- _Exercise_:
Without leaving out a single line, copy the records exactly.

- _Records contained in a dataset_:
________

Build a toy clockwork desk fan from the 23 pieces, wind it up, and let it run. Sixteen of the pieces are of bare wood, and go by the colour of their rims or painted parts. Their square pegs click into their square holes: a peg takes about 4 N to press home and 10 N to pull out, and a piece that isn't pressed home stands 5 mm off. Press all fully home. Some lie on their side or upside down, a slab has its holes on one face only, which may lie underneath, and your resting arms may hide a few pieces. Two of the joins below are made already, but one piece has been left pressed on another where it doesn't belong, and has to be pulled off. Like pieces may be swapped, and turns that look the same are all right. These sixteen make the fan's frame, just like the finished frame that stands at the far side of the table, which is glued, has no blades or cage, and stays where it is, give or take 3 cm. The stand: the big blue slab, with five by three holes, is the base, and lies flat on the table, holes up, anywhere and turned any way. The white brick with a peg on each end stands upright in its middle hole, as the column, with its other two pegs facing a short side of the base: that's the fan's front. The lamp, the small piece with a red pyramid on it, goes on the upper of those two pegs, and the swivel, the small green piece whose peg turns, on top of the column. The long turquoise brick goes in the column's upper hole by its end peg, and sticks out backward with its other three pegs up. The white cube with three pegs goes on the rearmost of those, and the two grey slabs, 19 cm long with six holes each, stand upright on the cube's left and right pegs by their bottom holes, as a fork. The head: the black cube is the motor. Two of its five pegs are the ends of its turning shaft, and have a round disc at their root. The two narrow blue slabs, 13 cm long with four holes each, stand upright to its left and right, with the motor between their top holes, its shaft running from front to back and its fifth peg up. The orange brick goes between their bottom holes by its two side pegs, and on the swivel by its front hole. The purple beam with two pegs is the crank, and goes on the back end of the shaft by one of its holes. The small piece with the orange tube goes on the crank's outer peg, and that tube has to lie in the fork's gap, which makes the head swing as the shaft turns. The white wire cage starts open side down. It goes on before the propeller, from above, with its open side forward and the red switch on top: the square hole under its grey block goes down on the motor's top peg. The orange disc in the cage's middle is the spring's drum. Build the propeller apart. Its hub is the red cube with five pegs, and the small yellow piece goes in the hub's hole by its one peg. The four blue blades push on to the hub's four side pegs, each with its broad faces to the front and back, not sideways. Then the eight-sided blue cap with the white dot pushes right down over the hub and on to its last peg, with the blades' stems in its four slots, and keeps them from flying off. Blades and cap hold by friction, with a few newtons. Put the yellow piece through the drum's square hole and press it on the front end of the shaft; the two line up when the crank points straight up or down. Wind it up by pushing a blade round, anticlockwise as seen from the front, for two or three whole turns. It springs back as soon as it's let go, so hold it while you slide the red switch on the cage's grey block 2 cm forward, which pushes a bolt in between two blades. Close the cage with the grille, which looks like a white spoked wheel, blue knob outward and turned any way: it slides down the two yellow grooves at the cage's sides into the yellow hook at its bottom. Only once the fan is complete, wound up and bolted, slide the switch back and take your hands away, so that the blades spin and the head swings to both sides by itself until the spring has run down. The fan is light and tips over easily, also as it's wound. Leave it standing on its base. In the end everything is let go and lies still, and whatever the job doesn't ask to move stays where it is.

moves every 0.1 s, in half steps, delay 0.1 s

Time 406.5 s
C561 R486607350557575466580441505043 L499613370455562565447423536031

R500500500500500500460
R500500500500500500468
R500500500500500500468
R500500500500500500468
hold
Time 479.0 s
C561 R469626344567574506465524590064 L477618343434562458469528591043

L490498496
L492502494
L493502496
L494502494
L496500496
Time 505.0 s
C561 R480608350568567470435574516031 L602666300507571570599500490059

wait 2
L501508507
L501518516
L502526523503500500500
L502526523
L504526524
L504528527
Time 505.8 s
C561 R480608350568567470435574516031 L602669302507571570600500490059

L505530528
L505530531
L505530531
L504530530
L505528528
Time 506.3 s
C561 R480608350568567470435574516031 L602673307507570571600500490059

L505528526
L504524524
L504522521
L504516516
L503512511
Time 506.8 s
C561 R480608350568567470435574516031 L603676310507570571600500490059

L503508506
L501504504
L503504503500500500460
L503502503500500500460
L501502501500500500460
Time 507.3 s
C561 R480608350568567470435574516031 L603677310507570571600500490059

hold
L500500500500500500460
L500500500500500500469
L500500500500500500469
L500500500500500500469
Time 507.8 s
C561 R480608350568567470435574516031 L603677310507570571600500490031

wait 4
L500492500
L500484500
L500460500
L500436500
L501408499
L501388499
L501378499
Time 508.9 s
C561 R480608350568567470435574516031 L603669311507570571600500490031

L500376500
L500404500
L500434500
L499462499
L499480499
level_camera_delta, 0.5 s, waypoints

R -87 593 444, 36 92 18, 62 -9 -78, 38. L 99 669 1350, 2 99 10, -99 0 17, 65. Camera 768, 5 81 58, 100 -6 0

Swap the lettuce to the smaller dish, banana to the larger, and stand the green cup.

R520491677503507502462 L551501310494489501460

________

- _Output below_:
Build a toy clockwork desk fan from the 23 pieces, wind it up, and let it run. Sixteen of the pieces are of bare wood, and go by the colour of their rims or painted parts. Their square pegs click into their square holes: a peg takes about 4 N to press home and 10 N to pull out, and a piece that isn't pressed home stands 5 mm off. Press all fully home. Some lie on their side or upside down, a slab has its holes on one face only, which may lie underneath, and your resting arms may hide a few pieces. Two of the joins below are made already, but one piece has been left pressed on another where it doesn't belong, and has to be pulled off. Like pieces may be swapped, and turns that look the same are all right. These sixteen make the fan's frame, just like the finished frame that stands at the far side of the table, which is glued, has no blades or cage, and stays where it is, give or take 3 cm. The stand: the big blue slab, with five by three holes, is the base, and lies flat on the table, holes up, anywhere and turned any way. The white brick with a peg on each end stands upright in its middle hole, as the column, with its other two pegs facing a short side of the base: that's the fan's front. The lamp, the small piece with a red pyramid on it, goes on the upper of those two pegs, and the swivel, the small green piece whose peg turns, on top of the column. The long turquoise brick goes in the column's upper hole by its end peg, and sticks out backward with its other three pegs up. The white cube with three pegs goes on the rearmost of those, and the two grey slabs, 19 cm long with six holes each, stand upright on the cube's left and right pegs by their bottom holes, as a fork. The head: the black cube is the motor. Two of its five pegs are the ends of its turning shaft, and have a round disc at their root. The two narrow blue slabs, 13 cm long with four holes each, stand upright to its left and right, with the motor between their top holes, its shaft running from front to back and its fifth peg up. The orange brick goes between their bottom holes by its two side pegs, and on the swivel by its front hole. The purple beam with two pegs is the crank, and goes on the back end of the shaft by one of its holes. The small piece with the orange tube goes on the crank's outer peg, and that tube has to lie in the fork's gap, which makes the head swing as the shaft turns. The white wire cage starts open side down. It goes on before the propeller, from above, with its open side forward and the red switch on top: the square hole under its grey block goes down on the motor's top peg. The orange disc in the cage's middle is the spring's drum. Build the propeller apart. Its hub is the red cube with five pegs, and the small yellow piece goes in the hub's hole by its one peg. The four blue blades push on to the hub's four side pegs, each with its broad faces to the front and back, not sideways. Then the eight-sided blue cap with the white dot pushes right down over the hub and on to its last peg, with the blades' stems in its four slots, and keeps them from flying off. Blades and cap hold by friction, with a few newtons. Put the yellow piece through the drum's square hole and press it on the front end of the shaft; the two line up when the crank points straight up or down. Wind it up by pushing a blade round, anticlockwise as seen from the front, for two or three whole turns. It springs back as soon as it's let go, so hold it while you slide the red switch on the cage's grey block 2 cm forward, which pushes a bolt in between two blades. Close the cage with the grille, which looks like a white spoked wheel, blue knob outward and turned any way: it slides down the two yellow grooves at the cage's sides into the yellow hook at its bottom. Only once the fan is complete, wound up and bolted, slide the switch back and take your hands away, so that the blades spin and the head swings to both sides by itself until the spring has run down. The fan is light and tips over easily, also as it's wound. Leave it standing on its base. In the end everything is let go and lies still, and whatever the job doesn't ask to move stays where it is.

moves every 0.1 s, in half steps, delay 0.1 s

Time 406.5 s
C561 R486607350557575466580441505043 L499613370455562565447423536031

R500500500500500500460
R500500500500500500468
R500500500500500500468
R500500500500500500468
hold
Time 479.0 s
C561 R469626344567574506465524590064 L477618343434562458469528591043

L490498496
L492502494
L493502496
L494502494
L496500496
Time 505.0 s
C561 R480608350568567470435574516031 L602666300507571570599500490059

wait 2
L501508507
L501518516
L502526523503500500500
L502526523
L504526524
L504528527
Time 505.8 s
C561 R480608350568567470435574516031 L602669302507571570600500490059

L505530528
L505530531
L505530531
L504530530
L505528528
Time 506.3 s
C561 R480608350568567470435574516031 L602673307507570571600500490059

L505528526
L504524524
L504522521
L504516516
L503512511
Time 506.8 s
C561 R480608350568567470435574516031 L603676310507570571600500490059

L503508506
L501504504
L503504503500500500460
L503502503500500500460
L501502501500500500460
Time 507.3 s
C561 R480608350568567470435574516031 L603677310507570571600500490059

hold
L500500500500500500460
L500500500500500500469
L500500500500500500469
L500500500500500500469
Time 507.8 s
C561 R480608350568567470435574516031 L603677310507570571600500490031

wait 4
L500492500
L500484500
L500460500
L500436500
L501408499
L501388499
L501378499
Time 508.9 s
C561 R480608350568567470435574516031 L603669311507570571600500490031

L500376500
L500404500
L500434500
L499462499
L499480499
level_camera_delta, 0.5 s, waypoints

R -87 593 444, 36 92 18, 62 -9 -78, 38. L 99 669 1350, 2 99 10, -99 0 17, 65. Camera 768, 5 81 58, 100 -6 0

Swap the lettuce to the smaller dish, banana to the larger, and stand the green cup.

R520491677503507502462 L551501310494489501460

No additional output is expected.